One genome per file, with extension 'faa' (or specify -x)
output_directory: directory where config ('config.yaml') and metadata templates ('genome_metadata.tsv', 'gene_metadata.tsv') will be created
Optional arguments:
-t phylogenetic_tree_newick: path to the pre-calculated phylogenetic tree [default: 'subjects' - auto-calculate tree]
Specify 'NA' to skip tree generation and plot the heatmap alone.
-b bootstrap_cutoff: numerical value (e.g., 80) under which bootstrap values will not be displayed [default: NA]
-r root_name: Exact name of the tree tip label at the desired root of the tree [default: NA; will skip rooting]
-e evalue: e-value cutoff for reciprocal BLASTP [default: 1e-40]
-p pident: percent identity cutoff for reciprocal BLASTP [default: 25]
-c qcov: percent query coverage cutoff for reciprocal BLASTP [default: 50]
-x genome_extension: extension for predicted protein files of subject genomes [default: faa]
-P conda_prefix: path to where the conda envs should be stored [default: '.snakemake/conda' in the run_directory] -@ threads: maximum threads to use for any process [default: 1]
-j jobs: Number of processing threads available for the run [default: 1]
**Should be no lower than the 'threads' setting in the config file**
Advanced parameters (use with care):
-T template_config: Path to the template config file used in setup [default: /Users/jmtsuji/mambaforge/envs/backblast/share/backblast/snakemake/template_config.yaml]
-S snakefile: Path to the Snakefile used to run BackBLAST [default: /Users/jmtsuji/mambaforge/envs/backblast/share/backblast/snakemake/Snakefile]

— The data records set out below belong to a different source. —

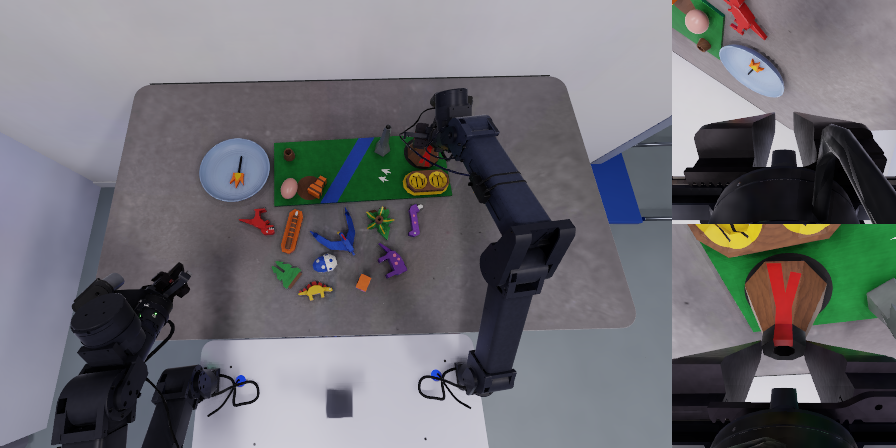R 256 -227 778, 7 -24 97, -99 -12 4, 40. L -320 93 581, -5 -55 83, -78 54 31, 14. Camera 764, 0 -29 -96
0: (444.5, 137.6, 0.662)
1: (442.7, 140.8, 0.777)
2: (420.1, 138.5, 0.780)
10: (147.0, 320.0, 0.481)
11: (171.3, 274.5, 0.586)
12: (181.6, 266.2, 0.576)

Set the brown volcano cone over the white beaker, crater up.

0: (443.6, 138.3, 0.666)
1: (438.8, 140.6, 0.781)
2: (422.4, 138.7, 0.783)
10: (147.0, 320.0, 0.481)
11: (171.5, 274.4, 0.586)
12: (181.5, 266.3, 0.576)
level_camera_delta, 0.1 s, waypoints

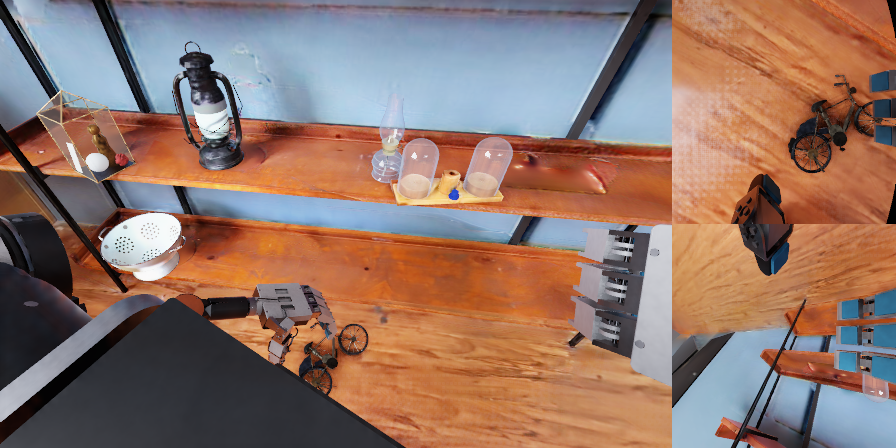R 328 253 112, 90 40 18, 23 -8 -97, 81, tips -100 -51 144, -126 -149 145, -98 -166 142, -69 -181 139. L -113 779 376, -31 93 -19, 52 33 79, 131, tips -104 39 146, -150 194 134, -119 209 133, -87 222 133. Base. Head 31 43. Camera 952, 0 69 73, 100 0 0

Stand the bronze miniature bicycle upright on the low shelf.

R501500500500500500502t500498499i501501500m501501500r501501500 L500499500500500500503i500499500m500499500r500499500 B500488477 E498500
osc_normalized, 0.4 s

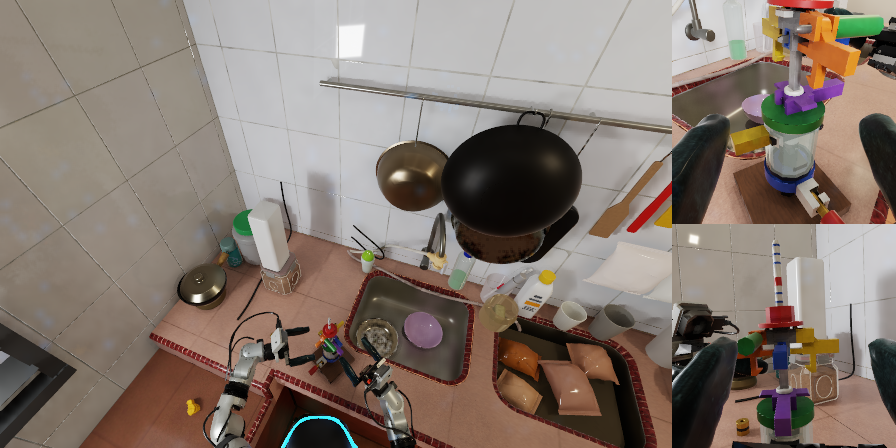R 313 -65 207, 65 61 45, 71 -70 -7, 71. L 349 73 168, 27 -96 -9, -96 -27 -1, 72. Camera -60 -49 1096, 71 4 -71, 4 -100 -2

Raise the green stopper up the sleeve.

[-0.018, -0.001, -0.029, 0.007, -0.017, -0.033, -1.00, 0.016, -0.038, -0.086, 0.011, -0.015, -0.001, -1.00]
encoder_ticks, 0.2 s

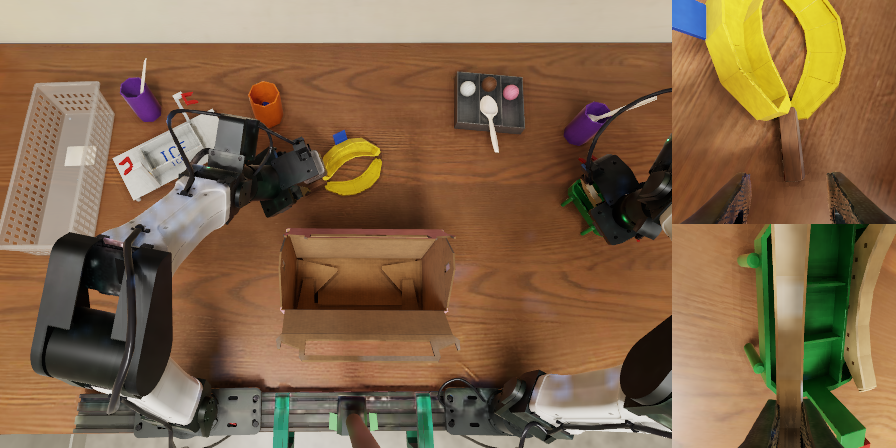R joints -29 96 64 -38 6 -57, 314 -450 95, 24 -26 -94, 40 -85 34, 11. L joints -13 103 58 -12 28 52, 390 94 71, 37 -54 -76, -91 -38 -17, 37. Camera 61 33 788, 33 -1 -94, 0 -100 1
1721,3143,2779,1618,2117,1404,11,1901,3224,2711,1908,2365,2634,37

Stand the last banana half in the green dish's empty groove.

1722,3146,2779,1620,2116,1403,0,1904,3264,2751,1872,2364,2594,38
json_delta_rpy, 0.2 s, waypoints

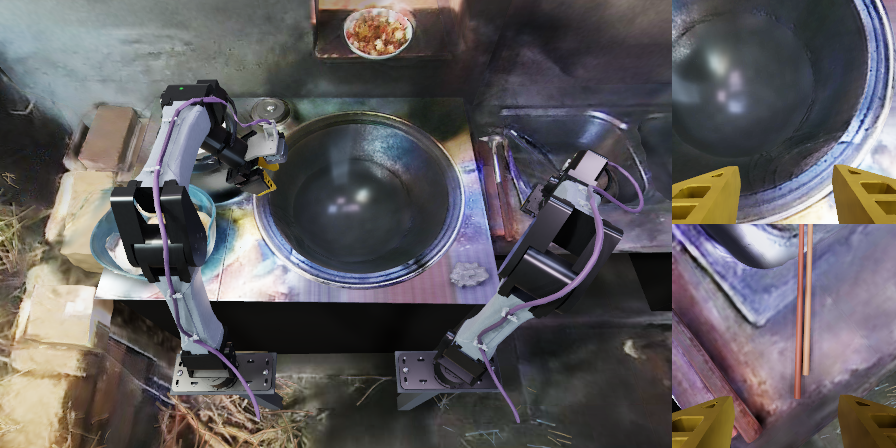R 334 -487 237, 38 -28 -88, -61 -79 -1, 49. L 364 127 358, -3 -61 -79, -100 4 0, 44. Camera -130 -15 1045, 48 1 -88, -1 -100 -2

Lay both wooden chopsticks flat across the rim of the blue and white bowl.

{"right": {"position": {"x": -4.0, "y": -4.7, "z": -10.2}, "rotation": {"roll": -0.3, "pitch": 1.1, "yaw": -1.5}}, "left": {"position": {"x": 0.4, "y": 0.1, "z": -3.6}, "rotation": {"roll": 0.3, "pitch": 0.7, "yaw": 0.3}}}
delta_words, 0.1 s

-C use_conda: specify either 'True' or 'False' for whether or not each job should be run in
its own conda env [default: True]
If 'False' is set, then all dependencies need to be installed in the main environment
where BackBLAST is running. Could be tricky.
Snakemake arguments:
Any flags added at the end of the command will be passed directly to snakemake, e.g., --notemp
Note: Currently does NOT support whitespaces in any input variables.